Heme oxygenase-2. Properties of the heme complex of the purified tryptic fragment of recombinant human heme oxygenase-2.

Recombinant human microsomal heme oxygenase-2 was expressed in Escherichia coli. Tryptic digestion of the membrane fraction, in which the wild-type enzyme was localized, yielded a soluble tryptic peptide of 28 kDa, which retained the ability to accept electrons from NADPH-cytochrome P-450 reductase and the enzymatic activity for conversion of heme to biliverdin. The tryptic fragment, when purified to apparent homogeneity, bound one equivalent of heme to form a substrate-enzyme complex that had spectroscopic properties characteristic of heme proteins, such as myoglobin and hemoglobin. Optical absorption, Raman scattering, and EPR studies of the heme-tryptic fragment complex revealed that the ferric heme was six coordinate high spin at neutral pH and six coordinate low spin at alkaline pH, with a pK alpha value of 8.5. EPR and Raman scattering studies indicated that a neutral imidazole of a histidine residue served as the proximal ligand in the heme-heme oxygenase-2 fragment complex. The reaction with hydrogen peroxide converted the heme of the heme oxygenase-2 fragment complex into a verdoheme-like intermediate, while the reaction with m-chloroperbenzoic acid yielded a oxoferryl species. These spectroscopic properties are similar to those obtained for heme oxygenase-1, and thus the catalytic mechanism of heme oxygenase-2 appears to be similar to that of heme oxygenase-1.

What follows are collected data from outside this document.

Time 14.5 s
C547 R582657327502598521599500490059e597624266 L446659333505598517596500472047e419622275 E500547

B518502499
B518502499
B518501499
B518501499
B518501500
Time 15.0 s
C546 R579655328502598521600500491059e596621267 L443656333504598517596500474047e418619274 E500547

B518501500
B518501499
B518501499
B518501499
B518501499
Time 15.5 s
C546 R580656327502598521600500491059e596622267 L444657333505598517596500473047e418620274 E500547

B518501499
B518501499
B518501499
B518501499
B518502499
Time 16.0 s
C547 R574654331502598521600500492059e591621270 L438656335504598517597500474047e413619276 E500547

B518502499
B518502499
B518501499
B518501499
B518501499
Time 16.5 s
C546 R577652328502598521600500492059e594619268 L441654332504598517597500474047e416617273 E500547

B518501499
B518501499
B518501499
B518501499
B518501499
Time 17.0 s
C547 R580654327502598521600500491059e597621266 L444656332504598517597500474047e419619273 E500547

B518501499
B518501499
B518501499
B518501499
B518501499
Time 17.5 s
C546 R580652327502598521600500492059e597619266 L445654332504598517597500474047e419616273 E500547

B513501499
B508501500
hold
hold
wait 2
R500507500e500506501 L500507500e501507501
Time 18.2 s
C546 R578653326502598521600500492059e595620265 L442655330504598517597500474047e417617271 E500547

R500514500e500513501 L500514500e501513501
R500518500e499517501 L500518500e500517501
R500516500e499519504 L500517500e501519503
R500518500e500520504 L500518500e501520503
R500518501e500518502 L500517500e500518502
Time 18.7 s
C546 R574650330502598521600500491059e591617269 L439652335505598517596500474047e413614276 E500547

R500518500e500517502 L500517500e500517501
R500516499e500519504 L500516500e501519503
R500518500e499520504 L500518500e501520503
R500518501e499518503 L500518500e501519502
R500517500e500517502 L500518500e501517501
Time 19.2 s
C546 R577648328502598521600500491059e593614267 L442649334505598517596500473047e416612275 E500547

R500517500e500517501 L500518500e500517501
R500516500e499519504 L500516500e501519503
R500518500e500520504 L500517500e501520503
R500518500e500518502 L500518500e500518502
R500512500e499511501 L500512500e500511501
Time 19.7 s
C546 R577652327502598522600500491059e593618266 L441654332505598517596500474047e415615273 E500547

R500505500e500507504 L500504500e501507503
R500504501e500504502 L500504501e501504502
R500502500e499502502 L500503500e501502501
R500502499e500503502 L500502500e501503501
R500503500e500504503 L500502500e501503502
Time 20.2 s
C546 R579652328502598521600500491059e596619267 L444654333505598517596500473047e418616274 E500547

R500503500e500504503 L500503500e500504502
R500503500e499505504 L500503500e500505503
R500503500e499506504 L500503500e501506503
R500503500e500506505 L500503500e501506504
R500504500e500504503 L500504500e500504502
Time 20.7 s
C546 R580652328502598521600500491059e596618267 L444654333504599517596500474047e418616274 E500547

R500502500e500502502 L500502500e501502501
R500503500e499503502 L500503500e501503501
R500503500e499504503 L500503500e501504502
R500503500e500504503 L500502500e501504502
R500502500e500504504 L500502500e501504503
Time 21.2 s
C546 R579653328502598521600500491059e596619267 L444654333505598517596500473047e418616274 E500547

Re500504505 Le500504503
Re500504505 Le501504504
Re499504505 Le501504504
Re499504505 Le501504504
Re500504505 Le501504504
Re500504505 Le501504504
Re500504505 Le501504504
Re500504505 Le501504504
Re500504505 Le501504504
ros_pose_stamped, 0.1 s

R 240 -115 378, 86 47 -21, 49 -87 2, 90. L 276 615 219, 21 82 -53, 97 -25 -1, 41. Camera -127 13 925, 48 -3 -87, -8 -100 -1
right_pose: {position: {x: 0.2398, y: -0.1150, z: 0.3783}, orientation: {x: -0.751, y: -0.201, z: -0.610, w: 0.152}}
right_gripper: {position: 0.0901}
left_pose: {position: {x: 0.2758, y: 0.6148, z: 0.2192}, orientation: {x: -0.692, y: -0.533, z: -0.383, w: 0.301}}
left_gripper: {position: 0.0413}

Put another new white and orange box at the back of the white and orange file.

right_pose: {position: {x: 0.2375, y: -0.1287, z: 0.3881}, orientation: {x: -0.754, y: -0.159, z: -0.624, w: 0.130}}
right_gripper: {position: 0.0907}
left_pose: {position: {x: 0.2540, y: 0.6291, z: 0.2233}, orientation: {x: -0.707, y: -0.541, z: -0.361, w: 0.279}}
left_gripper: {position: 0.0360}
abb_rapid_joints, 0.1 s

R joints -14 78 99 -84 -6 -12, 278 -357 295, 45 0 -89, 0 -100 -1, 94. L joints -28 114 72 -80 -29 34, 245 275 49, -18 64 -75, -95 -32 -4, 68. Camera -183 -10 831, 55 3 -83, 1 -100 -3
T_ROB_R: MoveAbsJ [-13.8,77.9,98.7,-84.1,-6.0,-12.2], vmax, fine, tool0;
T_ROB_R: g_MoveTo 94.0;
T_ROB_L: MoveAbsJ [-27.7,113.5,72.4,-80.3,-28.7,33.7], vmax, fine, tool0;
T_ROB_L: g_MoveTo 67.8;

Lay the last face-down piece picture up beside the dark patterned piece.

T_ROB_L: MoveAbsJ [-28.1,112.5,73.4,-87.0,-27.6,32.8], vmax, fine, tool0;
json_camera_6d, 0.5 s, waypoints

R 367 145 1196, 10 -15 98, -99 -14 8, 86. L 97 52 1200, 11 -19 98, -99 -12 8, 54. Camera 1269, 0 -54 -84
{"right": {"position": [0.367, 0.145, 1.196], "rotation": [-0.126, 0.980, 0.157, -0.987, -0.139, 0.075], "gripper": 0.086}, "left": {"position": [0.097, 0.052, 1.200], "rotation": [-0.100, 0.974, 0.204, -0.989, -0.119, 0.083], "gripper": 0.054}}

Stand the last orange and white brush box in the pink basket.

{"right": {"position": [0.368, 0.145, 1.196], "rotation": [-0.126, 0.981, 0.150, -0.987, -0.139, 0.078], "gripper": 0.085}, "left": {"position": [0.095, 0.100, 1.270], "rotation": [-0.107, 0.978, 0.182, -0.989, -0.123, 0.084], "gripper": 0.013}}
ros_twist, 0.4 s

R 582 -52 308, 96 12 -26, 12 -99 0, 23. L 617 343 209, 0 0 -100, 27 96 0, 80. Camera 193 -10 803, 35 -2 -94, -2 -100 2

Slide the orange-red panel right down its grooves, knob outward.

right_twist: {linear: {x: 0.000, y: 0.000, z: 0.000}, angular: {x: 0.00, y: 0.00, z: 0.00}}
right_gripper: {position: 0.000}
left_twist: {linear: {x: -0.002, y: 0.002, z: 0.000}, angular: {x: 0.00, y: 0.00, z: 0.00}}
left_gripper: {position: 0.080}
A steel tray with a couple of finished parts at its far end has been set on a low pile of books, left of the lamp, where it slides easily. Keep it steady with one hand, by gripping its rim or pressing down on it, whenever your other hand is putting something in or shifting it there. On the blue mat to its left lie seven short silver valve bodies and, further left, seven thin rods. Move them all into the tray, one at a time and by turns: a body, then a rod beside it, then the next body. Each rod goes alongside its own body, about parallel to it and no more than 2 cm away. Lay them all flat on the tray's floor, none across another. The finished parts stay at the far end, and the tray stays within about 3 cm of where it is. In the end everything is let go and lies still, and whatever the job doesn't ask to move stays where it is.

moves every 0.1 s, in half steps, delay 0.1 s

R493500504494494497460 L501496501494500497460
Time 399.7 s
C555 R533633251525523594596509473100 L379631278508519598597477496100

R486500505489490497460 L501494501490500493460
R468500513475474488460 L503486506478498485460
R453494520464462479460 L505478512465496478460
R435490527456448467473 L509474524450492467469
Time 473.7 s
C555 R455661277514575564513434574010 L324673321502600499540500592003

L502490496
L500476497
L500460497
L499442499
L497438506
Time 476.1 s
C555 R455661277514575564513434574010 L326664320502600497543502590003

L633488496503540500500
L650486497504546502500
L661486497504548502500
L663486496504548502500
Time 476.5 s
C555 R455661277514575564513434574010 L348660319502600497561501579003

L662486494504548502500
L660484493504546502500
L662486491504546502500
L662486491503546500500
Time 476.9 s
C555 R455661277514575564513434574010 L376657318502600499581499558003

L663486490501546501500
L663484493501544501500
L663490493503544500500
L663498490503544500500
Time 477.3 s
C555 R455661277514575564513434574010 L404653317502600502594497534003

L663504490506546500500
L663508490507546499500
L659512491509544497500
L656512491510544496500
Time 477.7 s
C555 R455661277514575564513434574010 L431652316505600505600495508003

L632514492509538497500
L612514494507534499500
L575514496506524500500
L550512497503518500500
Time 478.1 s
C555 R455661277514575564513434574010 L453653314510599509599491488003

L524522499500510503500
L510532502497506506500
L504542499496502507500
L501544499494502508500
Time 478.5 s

Demonstration that histidine 25, but not 132, is the axial heme ligand in rat heme oxygenase-1.

A truncated, soluble rat heme oxygenase-1 lacking its C-terminal, membrane-anchoring segment, and its His25-->Ala and His132-->Ala mutants have been prepared by site-directed mutagenesis and expression in Escherichia coli. We found that wild-type enzyme can degrade heme to biliverdin, but its specific activity was about one-fifth that of the native, full-length enzyme, suggesting that the C-terminal segment is important for accepting electrons from NADPH cytochrome P450 reductase. His132-->Ala mutant had an enzyme activity comparable to that of the wild-type enzyme; hence, the highly conserved His132 is not essential for the display of the heme oxygenase activity. In contrast, His25-->Ala mutation completely abolished the enzyme's catalytic activity. A five-coordinate type ferrous NO EPR spectrum was observed for the heme-heme oxygenase H25A complex. Hence, we conclude that His25 is the proximal axial ligand of the heme iron and is essential for the heme degradation activity of the enzyme.